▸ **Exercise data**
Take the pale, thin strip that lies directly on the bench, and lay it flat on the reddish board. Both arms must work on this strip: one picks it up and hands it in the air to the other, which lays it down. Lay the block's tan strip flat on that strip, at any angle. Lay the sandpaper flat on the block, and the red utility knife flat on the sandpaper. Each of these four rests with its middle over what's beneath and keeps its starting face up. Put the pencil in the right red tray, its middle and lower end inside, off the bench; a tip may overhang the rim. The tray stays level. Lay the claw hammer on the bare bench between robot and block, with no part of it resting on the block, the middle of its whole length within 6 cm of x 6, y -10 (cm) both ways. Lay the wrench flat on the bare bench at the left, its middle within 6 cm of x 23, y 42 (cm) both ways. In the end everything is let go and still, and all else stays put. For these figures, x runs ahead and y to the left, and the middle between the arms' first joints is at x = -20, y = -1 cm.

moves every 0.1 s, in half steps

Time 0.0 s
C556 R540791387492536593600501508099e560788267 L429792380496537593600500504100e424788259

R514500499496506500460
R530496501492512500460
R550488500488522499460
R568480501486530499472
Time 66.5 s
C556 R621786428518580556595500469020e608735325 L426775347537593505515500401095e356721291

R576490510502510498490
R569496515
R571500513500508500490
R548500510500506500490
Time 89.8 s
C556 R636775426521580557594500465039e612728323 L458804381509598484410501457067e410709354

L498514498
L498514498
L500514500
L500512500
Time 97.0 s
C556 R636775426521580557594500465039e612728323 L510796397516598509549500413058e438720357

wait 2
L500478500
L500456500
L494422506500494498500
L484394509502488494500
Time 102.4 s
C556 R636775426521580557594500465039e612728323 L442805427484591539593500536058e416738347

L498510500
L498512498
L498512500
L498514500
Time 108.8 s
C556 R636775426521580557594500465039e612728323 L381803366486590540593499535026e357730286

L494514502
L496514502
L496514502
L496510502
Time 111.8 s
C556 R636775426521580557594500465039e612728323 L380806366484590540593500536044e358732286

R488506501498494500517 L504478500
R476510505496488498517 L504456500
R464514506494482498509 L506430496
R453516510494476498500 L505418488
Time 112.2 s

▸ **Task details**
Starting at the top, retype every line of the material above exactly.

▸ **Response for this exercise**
Take the pale, thin strip that lies directly on the bench, and lay it flat on the reddish board. Both arms must work on this strip: one picks it up and hands it in the air to the other, which lays it down. Lay the block's tan strip flat on that strip, at any angle. Lay the sandpaper flat on the block, and the red utility knife flat on the sandpaper. Each of these four rests with its middle over what's beneath and keeps its starting face up. Put the pencil in the right red tray, its middle and lower end inside, off the bench; a tip may overhang the rim. The tray stays level. Lay the claw hammer on the bare bench between robot and block, with no part of it resting on the block, the middle of its whole length within 6 cm of x 6, y -10 (cm) both ways. Lay the wrench flat on the bare bench at the left, its middle within 6 cm of x 23, y 42 (cm) both ways. In the end everything is let go and still, and all else stays put. For these figures, x runs ahead and y to the left, and the middle between the arms' first joints is at x = -20, y = -1 cm.

moves every 0.1 s, in half steps

Time 0.0 s
C556 R540791387492536593600501508099e560788267 L429792380496537593600500504100e424788259

R514500499496506500460
R530496501492512500460
R550488500488522499460
R568480501486530499472
Time 66.5 s
C556 R621786428518580556595500469020e608735325 L426775347537593505515500401095e356721291

R576490510502510498490
R569496515
R571500513500508500490
R548500510500506500490
Time 89.8 s
C556 R636775426521580557594500465039e612728323 L458804381509598484410501457067e410709354

L498514498
L498514498
L500514500
L500512500
Time 97.0 s
C556 R636775426521580557594500465039e612728323 L510796397516598509549500413058e438720357

wait 2
L500478500
L500456500
L494422506500494498500
L484394509502488494500
Time 102.4 s
C556 R636775426521580557594500465039e612728323 L442805427484591539593500536058e416738347

L498510500
L498512498
L498512500
L498514500
Time 108.8 s
C556 R636775426521580557594500465039e612728323 L381803366486590540593499535026e357730286

L494514502
L496514502
L496514502
L496510502
Time 111.8 s
C556 R636775426521580557594500465039e612728323 L380806366484590540593500536044e358732286

R488506501498494500517 L504478500
R476510505496488498517 L504456500
R464514506494482498509 L506430496
R453516510494476498500 L505418488
Time 112.2 s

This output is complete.